Mejores Prácticas de Configuración

Sin un archivo .env.example, los nuevos colaboradores no saben qué variables de entorno se requieren, lo que lleva a soluciones inseguras como hardcodear valores.

Sin reglas de ESLint orientadas a seguridad, vulnerabilidades comunes como sinks XSS, dangerouslySetInnerHTML y uso de eval() pasan desapercibidas en code review.

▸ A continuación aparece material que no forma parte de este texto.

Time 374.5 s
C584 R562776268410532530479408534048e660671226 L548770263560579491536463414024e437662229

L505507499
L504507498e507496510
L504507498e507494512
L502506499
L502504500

Sin hooks de pre-commit que escaneen en busca de secrets y problemas de seguridad, los desarrolladores pueden accidentalmente pushear API keys y contraseñas al repositorio.

Un .gitignore que no cubre archivos .env, artefactos de build y configuraciones de IDE puede llevar a que secrets o datos sensibles sean accidentalmente commiteados.

Los npm scripts que obtienen y ejecutan código remoto, o que incrustan secrets como argumentos de shell, son un riesgo de supply chain y exposición de credenciales.

Un proyecto sin un lockfile commiteado puede instalar diferentes versiones de dependencias en cada máquina, haciendo builds no reproducibles y ataques de supply chain más difíciles de detectar.

Los archivos de prueba con direcciones de email reales, números de teléfono o credenciales que parecen de producción pueden filtrar PII y crear confusión de seguridad.